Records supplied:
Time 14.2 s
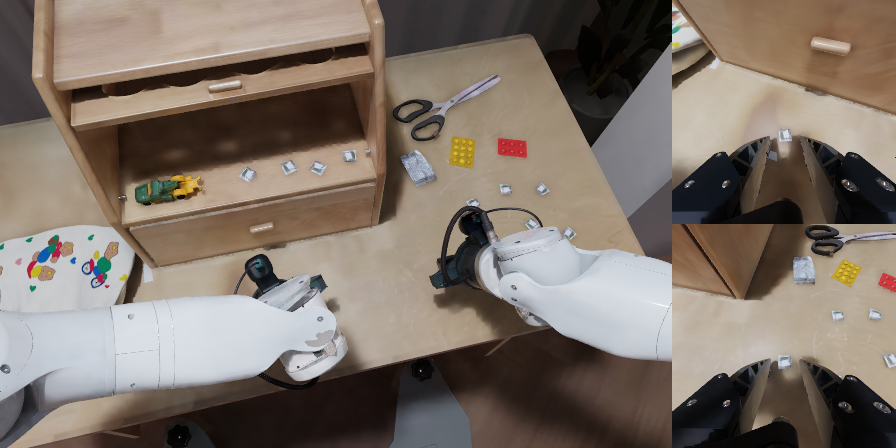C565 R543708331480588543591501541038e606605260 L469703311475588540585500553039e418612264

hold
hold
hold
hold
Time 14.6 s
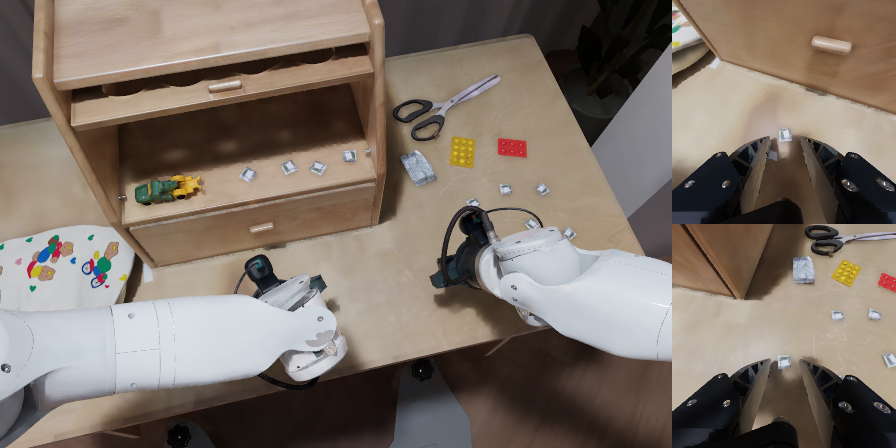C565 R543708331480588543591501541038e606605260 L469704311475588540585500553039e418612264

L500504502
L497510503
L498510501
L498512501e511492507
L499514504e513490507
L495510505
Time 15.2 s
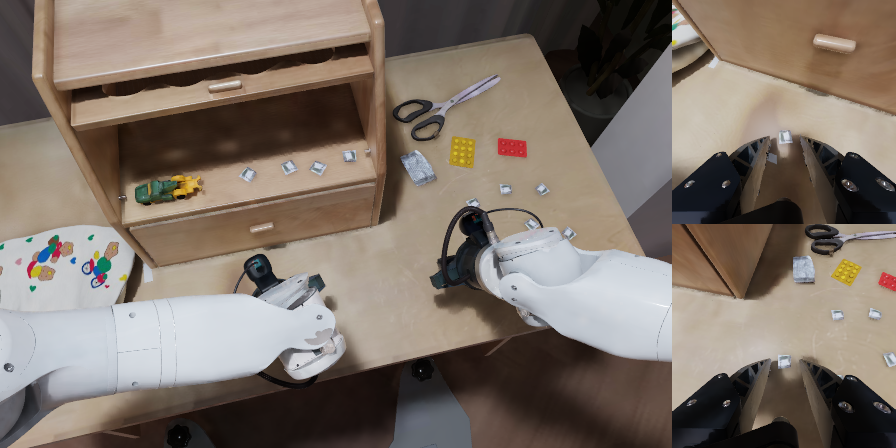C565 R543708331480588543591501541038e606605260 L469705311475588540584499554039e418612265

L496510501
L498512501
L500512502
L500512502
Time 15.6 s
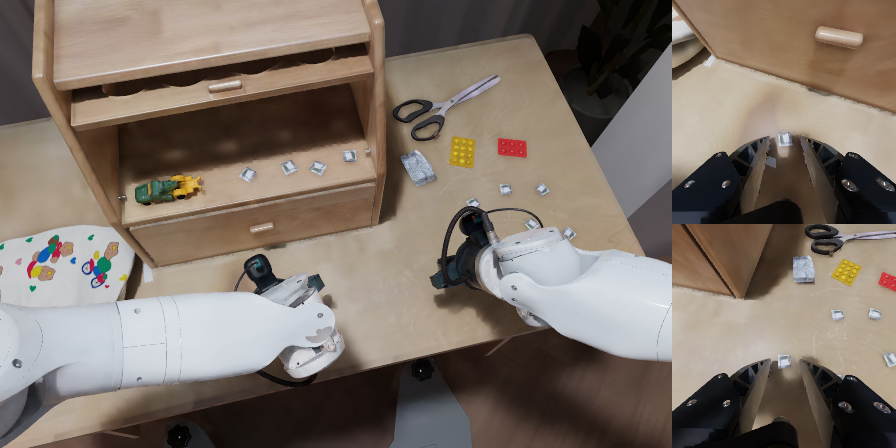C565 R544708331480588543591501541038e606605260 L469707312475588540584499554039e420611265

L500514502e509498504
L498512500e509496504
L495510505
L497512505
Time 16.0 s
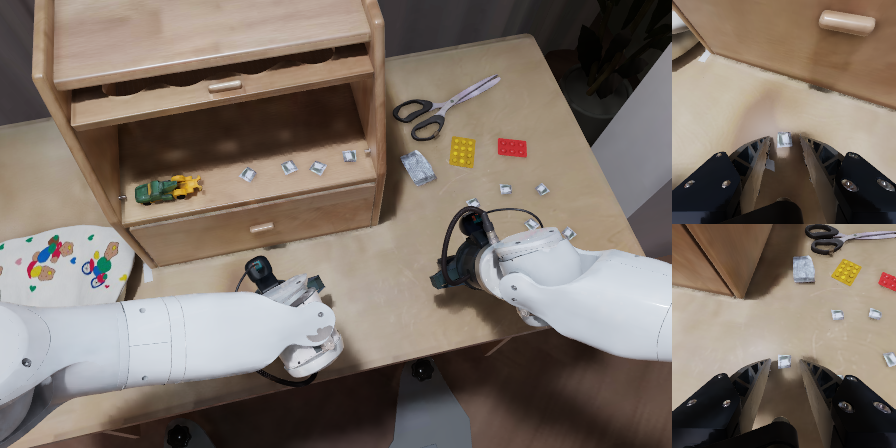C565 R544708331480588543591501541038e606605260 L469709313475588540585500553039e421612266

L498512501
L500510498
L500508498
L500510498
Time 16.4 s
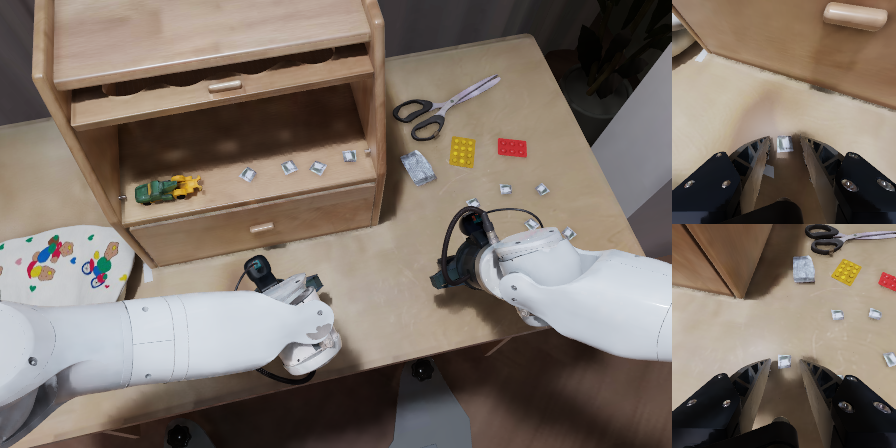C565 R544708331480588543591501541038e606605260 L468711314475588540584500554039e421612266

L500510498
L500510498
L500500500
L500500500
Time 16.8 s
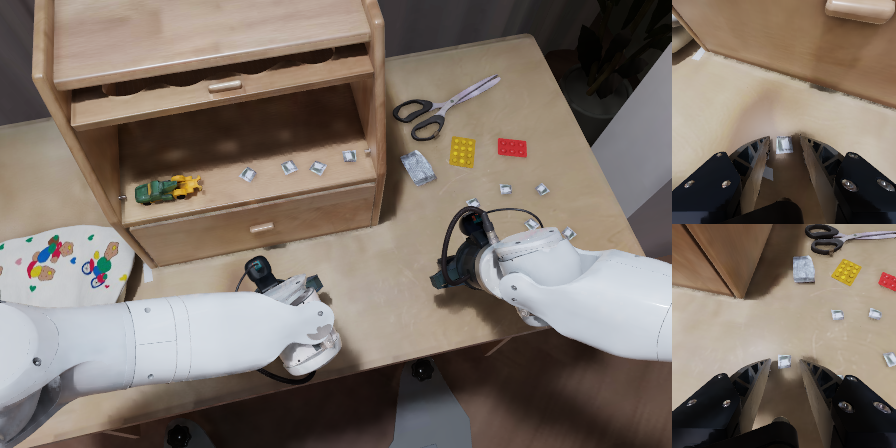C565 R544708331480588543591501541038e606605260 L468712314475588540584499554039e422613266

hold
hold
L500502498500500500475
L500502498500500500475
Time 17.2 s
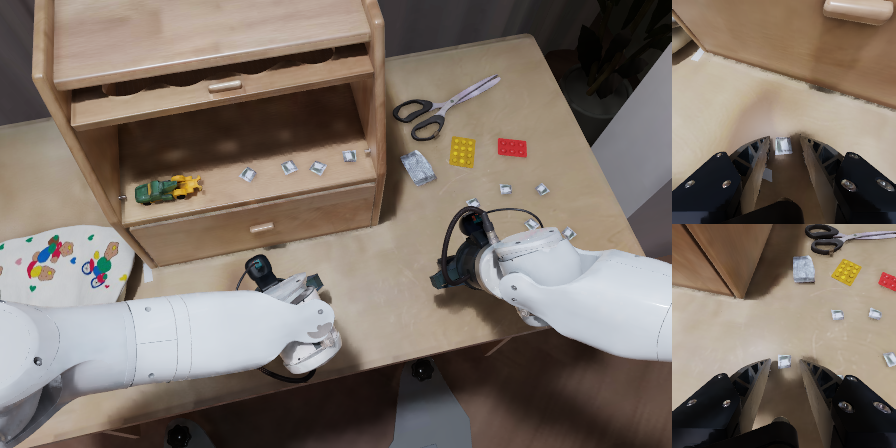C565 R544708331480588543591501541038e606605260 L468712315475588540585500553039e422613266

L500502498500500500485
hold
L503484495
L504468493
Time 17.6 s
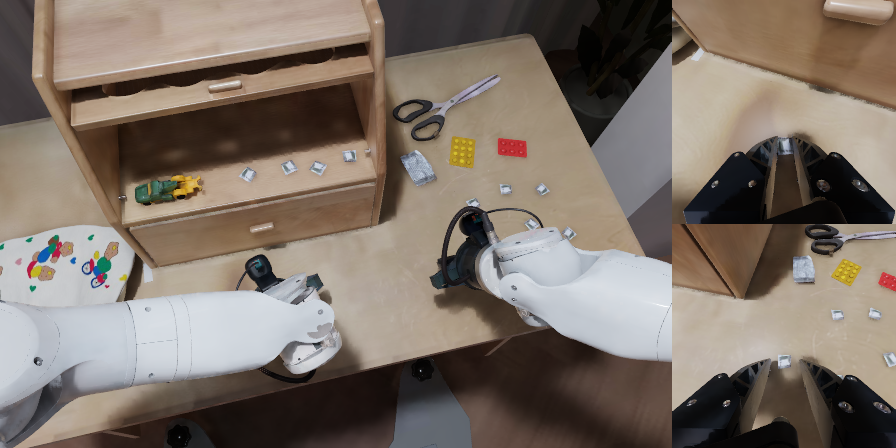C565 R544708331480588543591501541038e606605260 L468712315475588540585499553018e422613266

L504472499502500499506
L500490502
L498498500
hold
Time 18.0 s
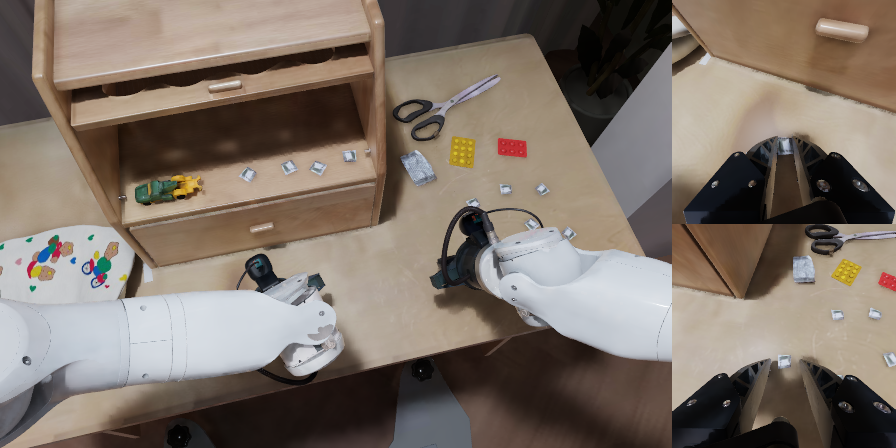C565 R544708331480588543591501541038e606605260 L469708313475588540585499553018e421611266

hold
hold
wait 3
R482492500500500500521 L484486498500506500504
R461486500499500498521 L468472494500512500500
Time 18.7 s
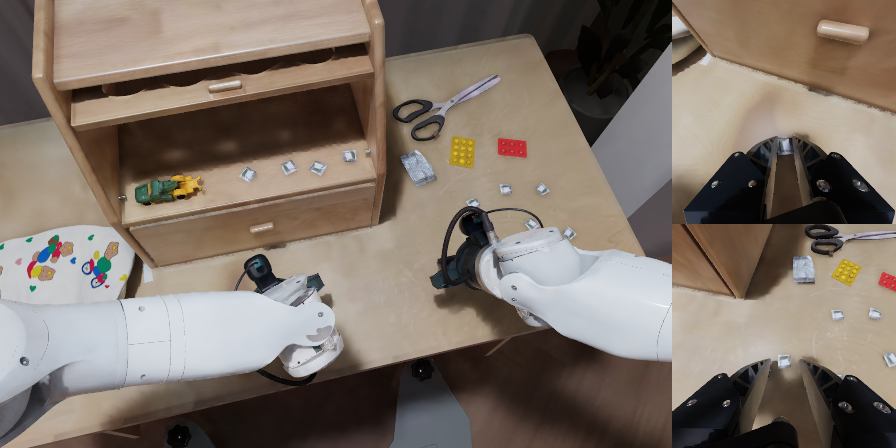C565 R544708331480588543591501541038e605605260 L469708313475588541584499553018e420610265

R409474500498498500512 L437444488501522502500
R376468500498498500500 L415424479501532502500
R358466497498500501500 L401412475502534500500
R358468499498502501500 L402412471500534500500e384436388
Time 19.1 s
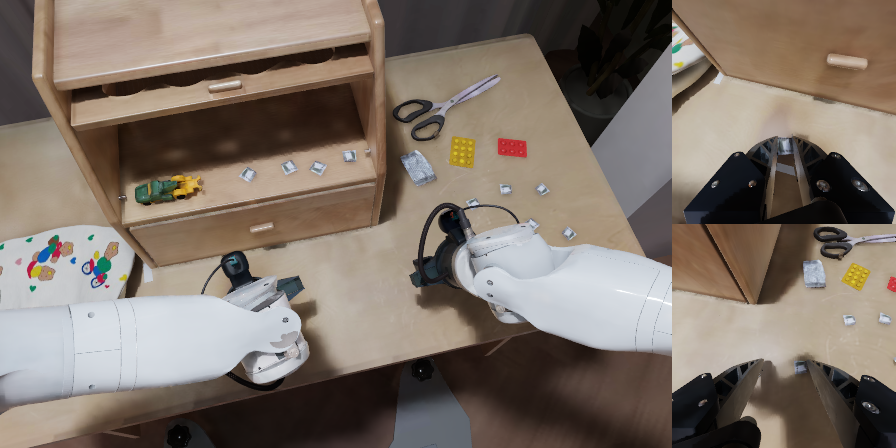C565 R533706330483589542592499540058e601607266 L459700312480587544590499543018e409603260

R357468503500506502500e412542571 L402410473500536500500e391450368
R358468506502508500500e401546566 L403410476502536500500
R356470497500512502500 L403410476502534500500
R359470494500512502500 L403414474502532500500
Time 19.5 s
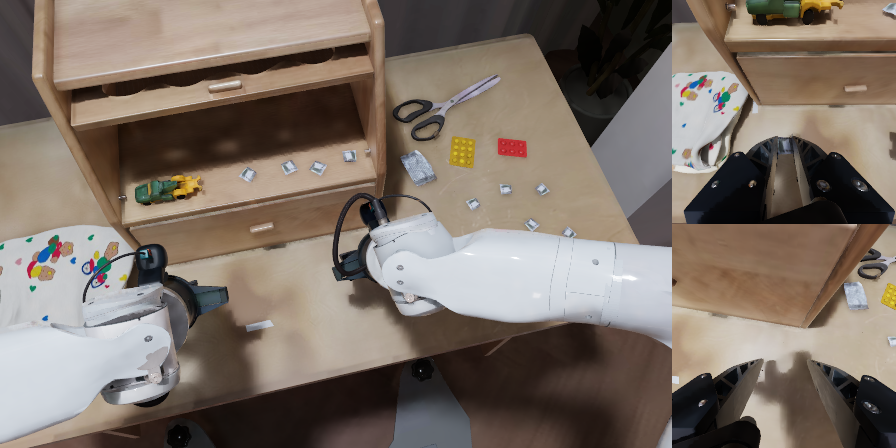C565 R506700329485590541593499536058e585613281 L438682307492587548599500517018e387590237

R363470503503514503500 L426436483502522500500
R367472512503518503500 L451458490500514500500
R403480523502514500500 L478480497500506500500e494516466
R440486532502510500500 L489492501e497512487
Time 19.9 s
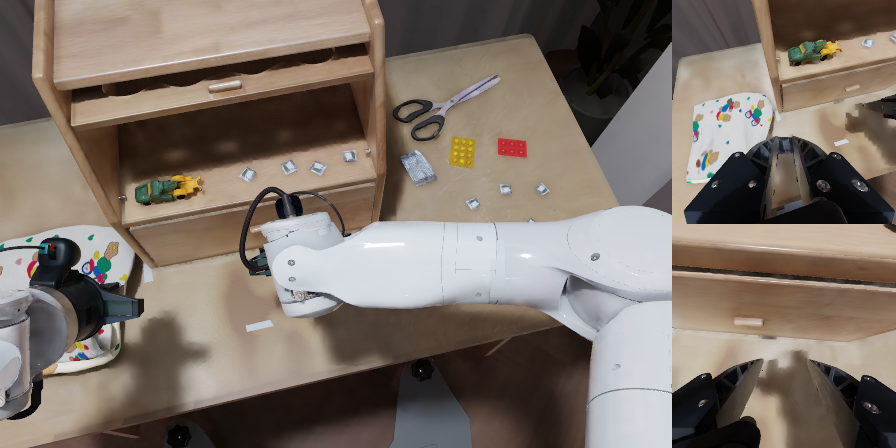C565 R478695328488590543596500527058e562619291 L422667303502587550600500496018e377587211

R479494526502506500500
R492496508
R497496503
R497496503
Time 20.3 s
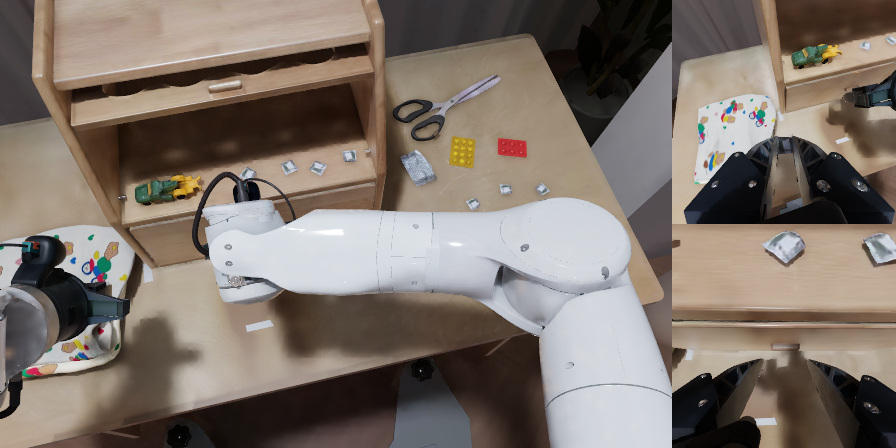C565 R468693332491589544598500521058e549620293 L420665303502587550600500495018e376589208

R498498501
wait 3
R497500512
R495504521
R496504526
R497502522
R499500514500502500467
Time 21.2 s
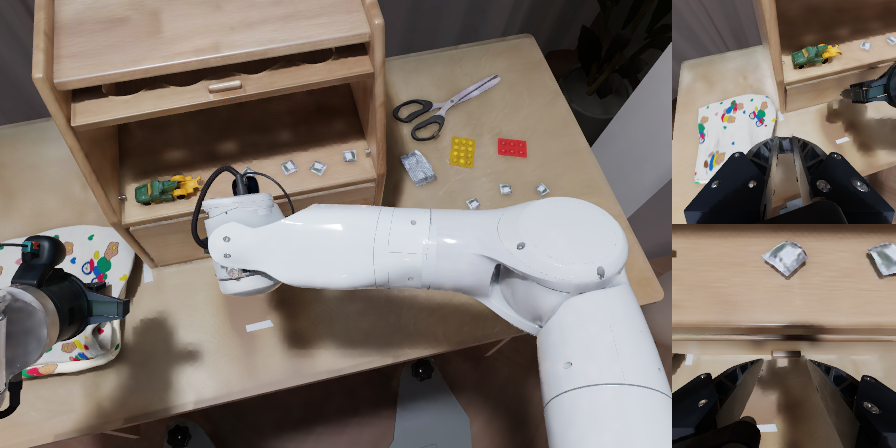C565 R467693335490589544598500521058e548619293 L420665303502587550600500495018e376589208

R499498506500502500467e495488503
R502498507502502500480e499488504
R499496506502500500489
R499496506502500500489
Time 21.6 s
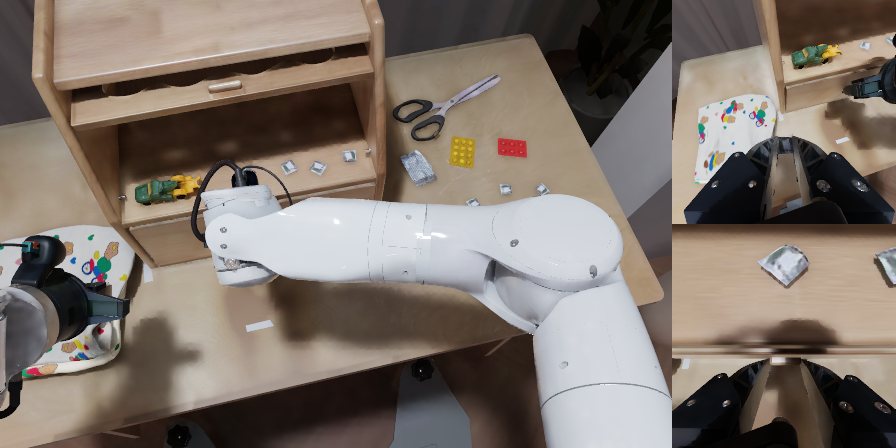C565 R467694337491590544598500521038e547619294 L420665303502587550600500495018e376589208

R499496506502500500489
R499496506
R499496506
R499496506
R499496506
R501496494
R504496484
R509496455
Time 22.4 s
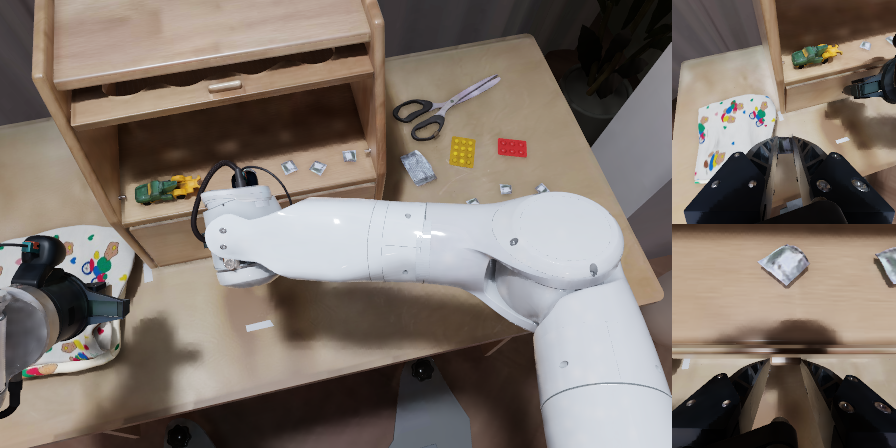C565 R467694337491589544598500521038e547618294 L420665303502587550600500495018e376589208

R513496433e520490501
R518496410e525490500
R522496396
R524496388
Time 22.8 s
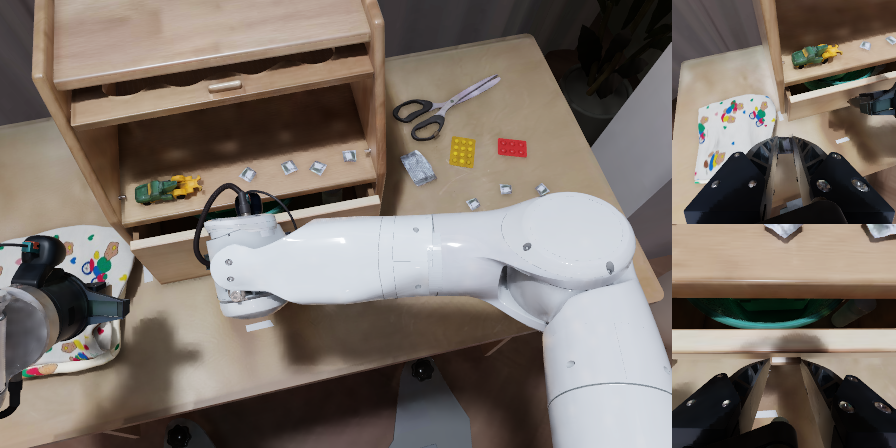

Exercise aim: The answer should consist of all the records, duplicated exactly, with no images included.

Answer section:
Time 14.2 s
C565 R543708331480588543591501541038e606605260 L469703311475588540585500553039e418612264

hold
hold
hold
hold
Time 14.6 s
C565 R543708331480588543591501541038e606605260 L469704311475588540585500553039e418612264

L500504502
L497510503
L498510501
L498512501e511492507
L499514504e513490507
L495510505
Time 15.2 s
C565 R543708331480588543591501541038e606605260 L469705311475588540584499554039e418612265

L496510501
L498512501
L500512502
L500512502
Time 15.6 s
C565 R544708331480588543591501541038e606605260 L469707312475588540584499554039e420611265

L500514502e509498504
L498512500e509496504
L495510505
L497512505
Time 16.0 s
C565 R544708331480588543591501541038e606605260 L469709313475588540585500553039e421612266

L498512501
L500510498
L500508498
L500510498
Time 16.4 s
C565 R544708331480588543591501541038e606605260 L468711314475588540584500554039e421612266

L500510498
L500510498
L500500500
L500500500
Time 16.8 s
C565 R544708331480588543591501541038e606605260 L468712314475588540584499554039e422613266

hold
hold
L500502498500500500475
L500502498500500500475
Time 17.2 s
C565 R544708331480588543591501541038e606605260 L468712315475588540585500553039e422613266

L500502498500500500485
hold
L503484495
L504468493
Time 17.6 s
C565 R544708331480588543591501541038e606605260 L468712315475588540585499553018e422613266

L504472499502500499506
L500490502
L498498500
hold
Time 18.0 s
C565 R544708331480588543591501541038e606605260 L469708313475588540585499553018e421611266

hold
hold
wait 3
R482492500500500500521 L484486498500506500504
R461486500499500498521 L468472494500512500500
Time 18.7 s
C565 R544708331480588543591501541038e605605260 L469708313475588541584499553018e420610265

R409474500498498500512 L437444488501522502500
R376468500498498500500 L415424479501532502500
R358466497498500501500 L401412475502534500500
R358468499498502501500 L402412471500534500500e384436388
Time 19.1 s
C565 R533706330483589542592499540058e601607266 L459700312480587544590499543018e409603260

R357468503500506502500e412542571 L402410473500536500500e391450368
R358468506502508500500e401546566 L403410476502536500500
R356470497500512502500 L403410476502534500500
R359470494500512502500 L403414474502532500500
Time 19.5 s
C565 R506700329485590541593499536058e585613281 L438682307492587548599500517018e387590237

R363470503503514503500 L426436483502522500500
R367472512503518503500 L451458490500514500500
R403480523502514500500 L478480497500506500500e494516466
R440486532502510500500 L489492501e497512487
Time 19.9 s
C565 R478695328488590543596500527058e562619291 L422667303502587550600500496018e377587211

R479494526502506500500
R492496508
R497496503
R497496503
Time 20.3 s
C565 R468693332491589544598500521058e549620293 L420665303502587550600500495018e376589208

R498498501
wait 3
R497500512
R495504521
R496504526
R497502522
R499500514500502500467
Time 21.2 s
C565 R467693335490589544598500521058e548619293 L420665303502587550600500495018e376589208

R499498506500502500467e495488503
R502498507502502500480e499488504
R499496506502500500489
R499496506502500500489
Time 21.6 s
C565 R467694337491590544598500521038e547619294 L420665303502587550600500495018e376589208

R499496506502500500489
R499496506
R499496506
R499496506
R499496506
R501496494
R504496484
R509496455
Time 22.4 s
C565 R467694337491589544598500521038e547618294 L420665303502587550600500495018e376589208

R513496433e520490501
R518496410e525490500
R522496396
R524496388
Time 22.8 s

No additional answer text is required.